[Corpora-List] Lácio-Web Project --- First release

From: Sandra Maria Aluísio (sandra@icmc.usp.br)
Date: Tue Jan 20 2004 - 21:30:02 MET

  • Next message: Sylvain Loiseau: "[Corpora-List] Call for Papers: ColDoc'04, extended deadline"

    Dear colleagues

    We are pleased to announce the first release of the Lácio-Web webpage, aimed at providing corpora for Brazilian Portuguese and software tools for computational linguistic processing.
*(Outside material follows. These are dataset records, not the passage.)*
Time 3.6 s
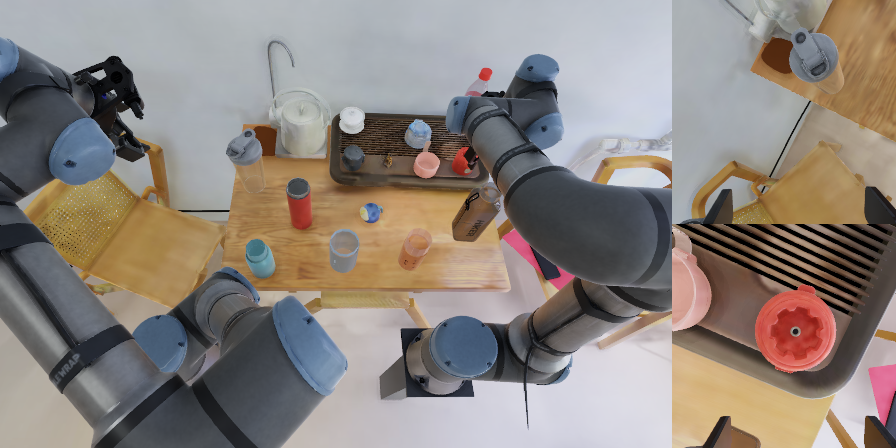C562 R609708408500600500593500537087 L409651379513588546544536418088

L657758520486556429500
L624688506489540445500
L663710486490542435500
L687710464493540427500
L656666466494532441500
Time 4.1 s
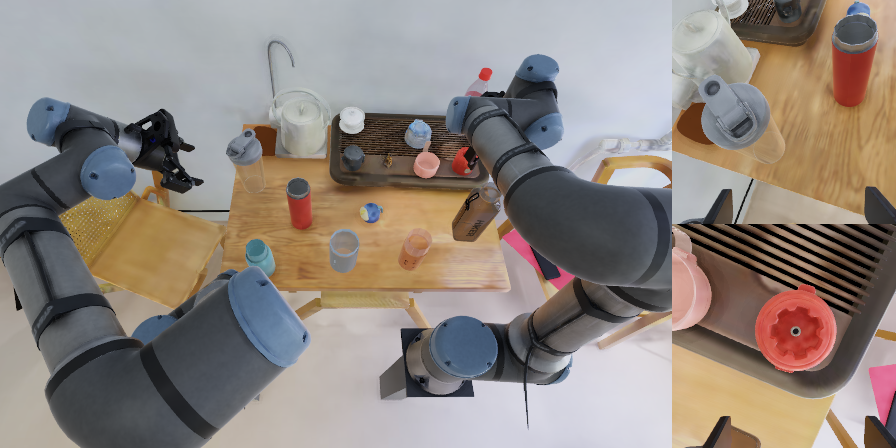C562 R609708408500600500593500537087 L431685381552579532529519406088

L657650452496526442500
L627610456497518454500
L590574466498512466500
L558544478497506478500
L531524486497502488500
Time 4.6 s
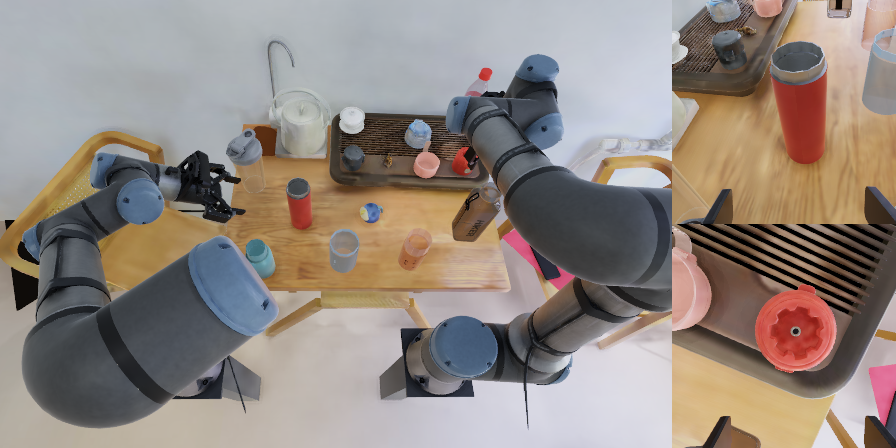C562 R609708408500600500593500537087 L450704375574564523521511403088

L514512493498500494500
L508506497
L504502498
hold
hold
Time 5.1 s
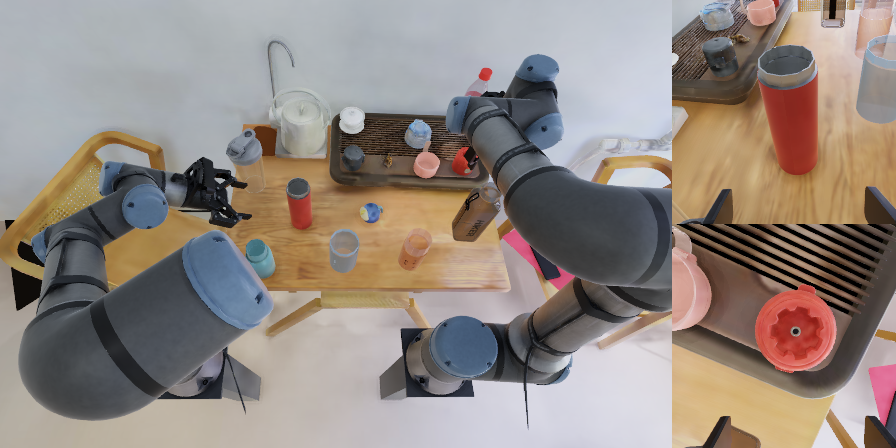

    Six corpora will be available at the end of the Lácio-Web Project in May, 2004. In this first release, two corpora are made available: one version of Lácio-Ref for research and generation of subcorpora and MAC-Morpho for download. For the download of the first public release, please visit the webpage at

    http://www.nilc.icmc.usp.br/lacioweb

    Further details of the 2 corpora being released are given below. General information is given in the webpage above:

     

    Lácio-Ref

    This version of the reference corpus has 4,156,816 words, comprising texts from five genres (news, scientific, prose, poetry and drama), several types of text (such as reports, papers, chronicles, letters), various domains (such as education, engineering, politics) and different media (magazines, Internet pages, books). Lácio-Ref is available for research with generation of subcorpora for download in 2 formats: one with headings in XML, with bibliographic data, and another with title, subtitles, authorship and the plain text.

    MAC-Morpho

    MAC-Morpho has 1,167,183 words from the newspaper Folha de São Paulo, 1994. It has been tagged with the Palavras parser by Eckhard Bick (http://visl.hum.sdu.dk) and mapped to the tagset of the Lácio-Web project. The morphosyntactic tags have been manually revised. MAC-MORPHO is available for download in 2 formats:

    1) for linguistic research with frequency counters and concordancers, for example.

    2) for training taggers, as it allows the tagset to be altered. For instance, some sub- specification of the tags has been removed and multiword items were separated. These changes increased the size of the corpus to 1,221,468 words.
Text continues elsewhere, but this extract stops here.